Lots of stuff in space emits infrared light, so being able to observe it gives us another tool for understanding the universe. For example, sometimes dust obscures the light from objects we want to study – but if we can see the heat they are emitting, we can still “see” the objects to study them.
It’s like if you were to stick your arm inside a garbage bag. You might not be able to see your arm with your eyes – but if you had an infrared camera, it could see the heat of your arm right through the cooler plastic bag.
Credit: NASA/IPAC
With a powerful infrared space telescope, we can see stars and planets forming inside clouds of dust and gas.

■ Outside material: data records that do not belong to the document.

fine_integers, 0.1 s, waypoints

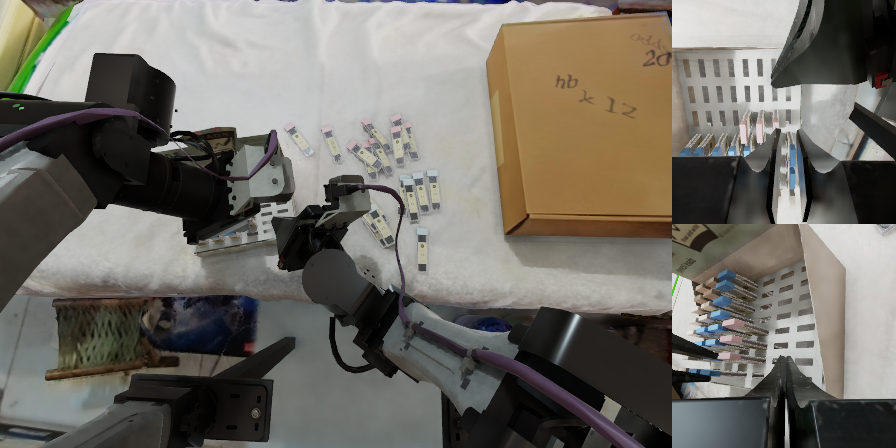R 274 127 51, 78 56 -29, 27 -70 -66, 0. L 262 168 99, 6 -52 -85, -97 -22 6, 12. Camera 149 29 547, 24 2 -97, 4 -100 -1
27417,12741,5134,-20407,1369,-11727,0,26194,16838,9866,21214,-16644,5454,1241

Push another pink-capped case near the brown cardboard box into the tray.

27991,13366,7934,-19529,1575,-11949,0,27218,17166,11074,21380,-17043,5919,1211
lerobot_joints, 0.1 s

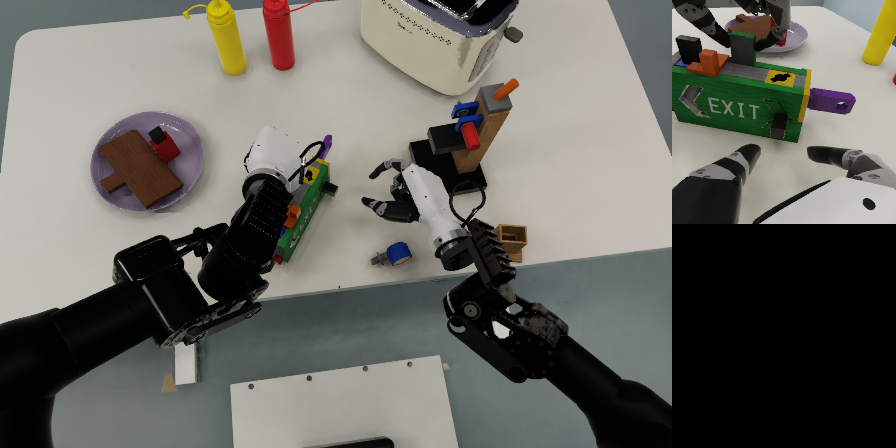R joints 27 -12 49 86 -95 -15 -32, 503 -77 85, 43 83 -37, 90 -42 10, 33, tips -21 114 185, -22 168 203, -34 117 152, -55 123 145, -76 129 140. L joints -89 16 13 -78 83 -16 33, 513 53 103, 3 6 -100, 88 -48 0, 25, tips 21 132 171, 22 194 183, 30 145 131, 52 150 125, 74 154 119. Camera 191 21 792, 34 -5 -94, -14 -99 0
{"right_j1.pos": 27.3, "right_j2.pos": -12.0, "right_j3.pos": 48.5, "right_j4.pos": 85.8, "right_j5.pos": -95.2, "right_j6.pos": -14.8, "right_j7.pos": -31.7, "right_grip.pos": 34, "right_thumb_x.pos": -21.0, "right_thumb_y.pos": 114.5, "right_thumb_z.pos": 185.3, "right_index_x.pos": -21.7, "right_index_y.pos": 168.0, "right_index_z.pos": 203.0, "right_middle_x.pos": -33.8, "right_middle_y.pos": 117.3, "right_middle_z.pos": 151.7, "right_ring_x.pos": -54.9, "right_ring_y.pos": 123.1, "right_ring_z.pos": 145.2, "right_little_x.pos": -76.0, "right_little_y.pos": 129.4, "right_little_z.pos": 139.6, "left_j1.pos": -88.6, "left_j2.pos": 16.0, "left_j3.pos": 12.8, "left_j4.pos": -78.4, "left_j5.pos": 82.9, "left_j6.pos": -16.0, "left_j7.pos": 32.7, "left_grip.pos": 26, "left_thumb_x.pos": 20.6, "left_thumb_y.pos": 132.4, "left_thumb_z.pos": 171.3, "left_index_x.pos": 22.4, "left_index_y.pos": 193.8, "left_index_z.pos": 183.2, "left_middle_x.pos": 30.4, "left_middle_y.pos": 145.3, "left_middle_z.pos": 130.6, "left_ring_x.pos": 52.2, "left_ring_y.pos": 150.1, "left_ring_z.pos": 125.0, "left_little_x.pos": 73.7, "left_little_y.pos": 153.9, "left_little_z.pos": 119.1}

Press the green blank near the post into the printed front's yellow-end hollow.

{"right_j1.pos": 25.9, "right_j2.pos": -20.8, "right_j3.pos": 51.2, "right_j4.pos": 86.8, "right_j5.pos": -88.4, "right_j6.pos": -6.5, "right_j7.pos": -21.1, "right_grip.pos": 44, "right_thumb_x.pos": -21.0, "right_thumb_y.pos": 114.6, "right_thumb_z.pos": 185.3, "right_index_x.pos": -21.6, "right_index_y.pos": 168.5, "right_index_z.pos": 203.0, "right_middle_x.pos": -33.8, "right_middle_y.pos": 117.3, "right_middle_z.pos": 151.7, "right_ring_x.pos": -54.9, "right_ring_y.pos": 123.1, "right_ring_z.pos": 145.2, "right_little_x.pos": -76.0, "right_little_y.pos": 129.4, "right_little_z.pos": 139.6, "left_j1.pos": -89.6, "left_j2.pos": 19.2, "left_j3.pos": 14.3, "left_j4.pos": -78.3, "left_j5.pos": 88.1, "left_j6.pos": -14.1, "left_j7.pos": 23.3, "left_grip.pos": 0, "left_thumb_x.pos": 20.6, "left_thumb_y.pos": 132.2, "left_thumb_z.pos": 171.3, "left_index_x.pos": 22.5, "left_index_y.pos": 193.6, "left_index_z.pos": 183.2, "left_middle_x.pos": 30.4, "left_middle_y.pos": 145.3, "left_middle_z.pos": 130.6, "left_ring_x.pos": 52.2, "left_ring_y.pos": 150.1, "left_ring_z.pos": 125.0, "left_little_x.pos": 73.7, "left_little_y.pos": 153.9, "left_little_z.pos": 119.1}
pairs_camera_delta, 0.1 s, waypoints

We can also see the very first stars and galaxies that formed in the early universe. These objects are so far away that…well, we haven’t actually been able to see them yet. Also, their light has been shifted from visible light to infrared because the universe is expanding, and as the distances between the galaxies stretch, the light from them also stretches towards redder wavelengths.
We call this phenomena “redshift.” This means that for us, these objects can be quite dim at visible wavelengths, but bright at infrared ones. With a powerful enough infrared telescope, we can see these never-before-seen objects.
We can also study the atmospheres of planets orbiting other stars. Many of the elements and molecules we want to study in planetary atmospheres have characteristic signatures in the infrared.
Because infrared light comes from objects that are warm, in order to detect the super faint heat signals of things that are really, really far away, the telescope itself has to be very cold. How cold does the telescope have to be? Webb’s operating temperature is under 50K (or -370F/-223 C). As a comparison, water freezes at 273K (or 32 F/0 C).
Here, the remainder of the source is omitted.